Restoration of Hepatitis C virus-specific CD8+ T-cell responses in patients undergoing IFN-free antiviral therapy

B Martin ¹, N Hennecke ¹, HE Blum ¹, G Kukolj ³, WO Böcher ², R Thimme ¹

¹University of Freiburg, Department of Medicine II, Freiburg, Germany
²Böhringer Ingelheim, Ingelheim am Rhein, Germany
³Böhringer Ingelheim, Laval, Canada

Congress Abstract

Virus-specific CD8+ T cells play an important role in the outcome (elimination versus persistence) and pathogenesis of hepatitis C virus (HCV) infection. The mechanisms contributing to HCV-specific CD8+ T-cell failure in chronic infection are not completely understood. Importantly, the direct influence of ongoing viral replication on virus-specific CD8+ T-cell failure could not be studied previously since standard therapy regimens contained IFN with its known toxic effects on T cells. Therefore, it was the objective of this study to answer the important question whether inhibition of ongoing viral replication by IFN-free treatments will alter the phenotype and function of HCV-specific CD8+ T cells and may even restore exhausted HCV-specific CD8+ T cells.
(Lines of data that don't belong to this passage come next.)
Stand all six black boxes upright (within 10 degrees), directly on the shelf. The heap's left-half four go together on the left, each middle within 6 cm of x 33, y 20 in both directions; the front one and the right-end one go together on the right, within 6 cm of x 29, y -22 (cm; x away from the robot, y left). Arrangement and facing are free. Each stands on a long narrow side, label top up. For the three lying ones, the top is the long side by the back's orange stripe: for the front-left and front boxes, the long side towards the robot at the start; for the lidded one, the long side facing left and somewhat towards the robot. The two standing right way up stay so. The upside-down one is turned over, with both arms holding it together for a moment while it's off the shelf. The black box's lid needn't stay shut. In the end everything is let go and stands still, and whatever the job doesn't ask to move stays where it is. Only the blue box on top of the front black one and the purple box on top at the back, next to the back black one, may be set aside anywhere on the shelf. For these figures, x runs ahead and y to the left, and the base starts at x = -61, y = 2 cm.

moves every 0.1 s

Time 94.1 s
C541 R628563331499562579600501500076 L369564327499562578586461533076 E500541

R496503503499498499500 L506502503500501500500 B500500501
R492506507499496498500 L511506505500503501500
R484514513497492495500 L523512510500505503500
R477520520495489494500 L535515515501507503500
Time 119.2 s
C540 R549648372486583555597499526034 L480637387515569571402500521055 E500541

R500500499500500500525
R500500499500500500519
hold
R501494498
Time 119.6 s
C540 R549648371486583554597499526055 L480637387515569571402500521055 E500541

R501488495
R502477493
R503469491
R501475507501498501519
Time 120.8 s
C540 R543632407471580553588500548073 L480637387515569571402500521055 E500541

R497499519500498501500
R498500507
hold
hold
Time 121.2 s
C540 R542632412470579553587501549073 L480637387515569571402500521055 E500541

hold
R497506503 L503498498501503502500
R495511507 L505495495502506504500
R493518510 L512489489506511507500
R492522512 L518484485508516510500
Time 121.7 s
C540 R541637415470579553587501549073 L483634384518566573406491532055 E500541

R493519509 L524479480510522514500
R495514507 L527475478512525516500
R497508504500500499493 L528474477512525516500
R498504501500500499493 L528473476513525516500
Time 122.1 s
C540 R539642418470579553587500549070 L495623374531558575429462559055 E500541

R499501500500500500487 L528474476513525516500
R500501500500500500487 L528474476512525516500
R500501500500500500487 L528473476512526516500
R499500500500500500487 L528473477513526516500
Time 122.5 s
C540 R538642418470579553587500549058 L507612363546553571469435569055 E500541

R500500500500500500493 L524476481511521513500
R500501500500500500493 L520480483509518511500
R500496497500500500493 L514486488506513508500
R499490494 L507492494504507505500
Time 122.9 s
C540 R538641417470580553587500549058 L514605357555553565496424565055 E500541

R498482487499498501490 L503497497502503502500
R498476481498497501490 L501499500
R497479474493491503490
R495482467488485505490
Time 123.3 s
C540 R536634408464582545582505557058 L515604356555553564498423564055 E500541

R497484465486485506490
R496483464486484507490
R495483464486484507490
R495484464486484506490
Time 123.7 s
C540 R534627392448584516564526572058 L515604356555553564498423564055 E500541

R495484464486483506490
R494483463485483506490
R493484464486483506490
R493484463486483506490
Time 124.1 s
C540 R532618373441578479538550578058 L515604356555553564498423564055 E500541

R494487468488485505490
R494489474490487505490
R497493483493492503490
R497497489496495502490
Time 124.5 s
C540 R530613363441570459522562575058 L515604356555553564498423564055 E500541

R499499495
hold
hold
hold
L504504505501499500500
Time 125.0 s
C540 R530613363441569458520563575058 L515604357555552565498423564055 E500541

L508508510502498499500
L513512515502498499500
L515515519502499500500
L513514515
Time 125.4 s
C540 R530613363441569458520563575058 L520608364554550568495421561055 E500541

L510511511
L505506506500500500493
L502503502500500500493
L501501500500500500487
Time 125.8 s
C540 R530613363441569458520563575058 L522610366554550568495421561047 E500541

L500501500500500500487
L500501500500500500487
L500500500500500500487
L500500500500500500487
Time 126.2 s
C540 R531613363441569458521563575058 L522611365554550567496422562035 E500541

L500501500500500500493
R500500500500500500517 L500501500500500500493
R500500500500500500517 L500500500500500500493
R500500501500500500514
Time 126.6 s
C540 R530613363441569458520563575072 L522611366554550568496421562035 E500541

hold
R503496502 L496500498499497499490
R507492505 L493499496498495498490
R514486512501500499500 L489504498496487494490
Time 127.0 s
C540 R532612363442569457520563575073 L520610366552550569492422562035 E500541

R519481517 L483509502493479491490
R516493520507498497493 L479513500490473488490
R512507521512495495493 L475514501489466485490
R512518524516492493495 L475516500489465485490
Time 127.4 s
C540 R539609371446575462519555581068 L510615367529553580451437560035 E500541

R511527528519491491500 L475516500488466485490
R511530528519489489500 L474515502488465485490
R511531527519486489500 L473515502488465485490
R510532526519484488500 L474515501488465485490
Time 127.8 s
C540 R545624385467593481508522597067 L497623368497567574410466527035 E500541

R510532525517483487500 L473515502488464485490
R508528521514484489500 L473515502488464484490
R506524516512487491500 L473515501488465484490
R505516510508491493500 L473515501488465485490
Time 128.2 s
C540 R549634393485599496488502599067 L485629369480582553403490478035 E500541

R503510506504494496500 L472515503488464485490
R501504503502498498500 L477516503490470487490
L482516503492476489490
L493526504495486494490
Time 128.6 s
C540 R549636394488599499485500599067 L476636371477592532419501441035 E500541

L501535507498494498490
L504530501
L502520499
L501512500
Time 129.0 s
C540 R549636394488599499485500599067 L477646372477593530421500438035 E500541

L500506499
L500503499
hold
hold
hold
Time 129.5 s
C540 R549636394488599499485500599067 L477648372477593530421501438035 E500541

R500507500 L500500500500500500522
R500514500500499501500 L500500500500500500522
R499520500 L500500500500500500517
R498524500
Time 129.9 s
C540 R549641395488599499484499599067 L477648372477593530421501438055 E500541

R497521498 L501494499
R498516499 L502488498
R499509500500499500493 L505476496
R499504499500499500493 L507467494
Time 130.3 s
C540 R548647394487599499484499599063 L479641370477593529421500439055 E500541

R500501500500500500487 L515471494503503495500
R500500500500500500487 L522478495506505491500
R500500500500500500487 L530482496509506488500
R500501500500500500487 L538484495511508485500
To address this question, previously untreated patients with genotype 1 infection were treated with faldaprevir (a protease inhibitor), deleobuvir (a nonnucleoside polymerase inhibitor) and +/- ribavirin for 16 – 40 weeks. Comprehensive phenotypical and functional T-cell analyses were performed in 50 HLA-A*02 positive patients at baseline, week 4, week 12, and follow-up. Virus-specific CD8+ T cells were analyzed by MHC-I tetramers ex vivo and after in vitro expansion with virus-derived peptides and phenotypically characterized for the expression of differentiation and activation markers as well as inhibitory receptors. Functionality was measured by intracellular cytokine staining and proliferation assays.

Importantly, we found a significant increase in the frequency of HCV-specific CD8+ T cells during and after treatment compared to baseline that only occurred in patients with SVR. This effect could be observed directly ex vivo and after in vitro expansion. This increase in detectable HCV-specific CD8+ T-cell responses correlated with a decline of HCV viral load and successful viral clearance. In contrast, we did not observe any significant changes in the frequency of CMV- and Flu-specific CD8+ T cells, indicating a specific restoration of HCV-specific CD8+ T cells under successful IFN-free therapy. In sum, to our knowledge, this is the first study indicating a restoration of HCV-specific CD8+ T cells under IFN-free therapy. These results clearly suggest that ongoing viral replication directly contributes to HCV-specific CD8+ T-cell exhaustion. They also suggest that in contrast to patients with IFN-based therapy, patients with SVR after IFN-free therapy may have functional HCV-specific CD8+ T cells that may even contribute to protective immunity.